AMP CEO, Craig Meller
AMP CEO, Craig Meller

Addressing a hearing of the Parliamentary Joint Committee Inquiry into life insurance, AMP Group Executive Insurance, Megan Beer said AMP was “…working very closely with ASIC and the rest of the industry on developing standardised reporting, so we can have more confidence as an industry on how we are looking at this”.

AMP Chief Executive, Craig Meller, appearing alongside Beer at the hearing, defined churn “…as where an adviser has moved a client from one policy to another with no benefit to the client but with a remuneration payment to the adviser”.

He added that if there was a clear appropriate benefit to the client AMP would regard the move as appropriate business that fulfilled best interest obligations under FoFA.

…AMP was “…working very closely with ASIC and the rest of the industry on developing standardised reporting…”

Beer said AMP addressed any instances of churn as they happened and on their merits which required a consideration of each case on an individual basis.
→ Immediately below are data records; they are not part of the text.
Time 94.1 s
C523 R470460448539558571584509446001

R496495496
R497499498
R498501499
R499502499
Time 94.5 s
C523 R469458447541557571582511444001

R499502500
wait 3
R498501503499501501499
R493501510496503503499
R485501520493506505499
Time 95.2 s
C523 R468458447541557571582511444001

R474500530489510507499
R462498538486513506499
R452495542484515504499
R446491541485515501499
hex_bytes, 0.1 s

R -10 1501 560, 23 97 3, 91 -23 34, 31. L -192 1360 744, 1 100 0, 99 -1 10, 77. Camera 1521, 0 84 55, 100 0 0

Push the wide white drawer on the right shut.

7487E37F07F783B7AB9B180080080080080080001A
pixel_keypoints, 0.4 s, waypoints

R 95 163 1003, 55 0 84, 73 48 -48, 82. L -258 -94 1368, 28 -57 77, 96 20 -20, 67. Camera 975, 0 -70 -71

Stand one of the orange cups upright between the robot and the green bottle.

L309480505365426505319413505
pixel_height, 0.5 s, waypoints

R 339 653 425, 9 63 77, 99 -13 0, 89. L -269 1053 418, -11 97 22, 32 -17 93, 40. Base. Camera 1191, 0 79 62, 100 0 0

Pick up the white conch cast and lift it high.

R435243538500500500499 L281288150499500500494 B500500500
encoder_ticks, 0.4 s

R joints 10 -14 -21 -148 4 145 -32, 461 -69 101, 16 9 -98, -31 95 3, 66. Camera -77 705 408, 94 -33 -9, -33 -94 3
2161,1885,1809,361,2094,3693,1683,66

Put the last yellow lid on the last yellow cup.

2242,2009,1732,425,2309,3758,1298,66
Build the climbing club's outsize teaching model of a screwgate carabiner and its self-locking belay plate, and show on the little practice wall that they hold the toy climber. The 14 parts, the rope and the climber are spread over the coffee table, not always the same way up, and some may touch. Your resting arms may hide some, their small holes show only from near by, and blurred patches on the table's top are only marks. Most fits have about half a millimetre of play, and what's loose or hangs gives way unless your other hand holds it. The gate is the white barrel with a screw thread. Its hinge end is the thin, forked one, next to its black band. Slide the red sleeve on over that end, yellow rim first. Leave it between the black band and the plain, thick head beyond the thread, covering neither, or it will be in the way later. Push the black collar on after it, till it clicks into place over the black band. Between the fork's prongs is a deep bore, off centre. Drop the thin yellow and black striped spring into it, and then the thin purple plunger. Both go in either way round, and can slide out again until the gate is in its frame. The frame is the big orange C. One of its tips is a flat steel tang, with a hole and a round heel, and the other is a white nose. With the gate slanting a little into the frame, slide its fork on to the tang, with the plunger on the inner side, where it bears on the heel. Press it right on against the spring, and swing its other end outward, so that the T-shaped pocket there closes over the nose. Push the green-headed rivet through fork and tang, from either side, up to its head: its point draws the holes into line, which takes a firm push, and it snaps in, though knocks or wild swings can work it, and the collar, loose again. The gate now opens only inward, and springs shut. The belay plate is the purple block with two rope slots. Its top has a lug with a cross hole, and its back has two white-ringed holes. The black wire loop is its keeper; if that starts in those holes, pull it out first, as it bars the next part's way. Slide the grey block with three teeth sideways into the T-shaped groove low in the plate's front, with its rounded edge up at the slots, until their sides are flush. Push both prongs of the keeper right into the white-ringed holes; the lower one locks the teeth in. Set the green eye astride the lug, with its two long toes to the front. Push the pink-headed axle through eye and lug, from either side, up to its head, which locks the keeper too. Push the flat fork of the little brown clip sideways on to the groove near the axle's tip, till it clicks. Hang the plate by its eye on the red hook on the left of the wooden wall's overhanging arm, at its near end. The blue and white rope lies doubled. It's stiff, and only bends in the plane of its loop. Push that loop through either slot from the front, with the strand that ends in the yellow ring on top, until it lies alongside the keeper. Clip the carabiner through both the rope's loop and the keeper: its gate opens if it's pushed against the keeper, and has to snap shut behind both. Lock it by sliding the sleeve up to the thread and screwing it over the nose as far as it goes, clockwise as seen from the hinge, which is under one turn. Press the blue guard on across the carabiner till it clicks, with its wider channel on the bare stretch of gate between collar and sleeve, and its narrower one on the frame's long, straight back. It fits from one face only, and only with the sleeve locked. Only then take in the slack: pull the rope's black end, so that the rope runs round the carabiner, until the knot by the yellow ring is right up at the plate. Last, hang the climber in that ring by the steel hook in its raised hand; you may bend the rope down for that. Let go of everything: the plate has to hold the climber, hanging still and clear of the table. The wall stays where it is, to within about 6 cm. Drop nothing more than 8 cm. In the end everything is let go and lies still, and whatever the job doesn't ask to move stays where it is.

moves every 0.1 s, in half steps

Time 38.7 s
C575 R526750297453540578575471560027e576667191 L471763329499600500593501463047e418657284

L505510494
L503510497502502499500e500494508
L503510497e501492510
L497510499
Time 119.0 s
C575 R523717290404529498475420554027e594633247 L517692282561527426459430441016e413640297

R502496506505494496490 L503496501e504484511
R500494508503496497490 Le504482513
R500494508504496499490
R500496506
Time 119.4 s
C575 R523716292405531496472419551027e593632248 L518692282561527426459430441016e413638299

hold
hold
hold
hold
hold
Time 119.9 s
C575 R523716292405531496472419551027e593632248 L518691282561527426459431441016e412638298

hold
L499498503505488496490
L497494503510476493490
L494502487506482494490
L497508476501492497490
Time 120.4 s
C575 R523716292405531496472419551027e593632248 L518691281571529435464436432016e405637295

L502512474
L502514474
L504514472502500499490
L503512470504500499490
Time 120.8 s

“We look at it depending on an understanding of the practice and the business model the adviser runs, the age of the book and the level of new business written,” Beer said.

“When we do see lapse rates elevated above the average for a similar type of book the adviser has,  it might be 15 to 20 per cent, our first port of call is to discuss that with the adviser to understand what is happening there and if appropriate to raise it with their licensee,” Beer added.

Meller said AMP was aware of when churn may be taking place and had developed audit and data systems that helped identify possible instances of churn.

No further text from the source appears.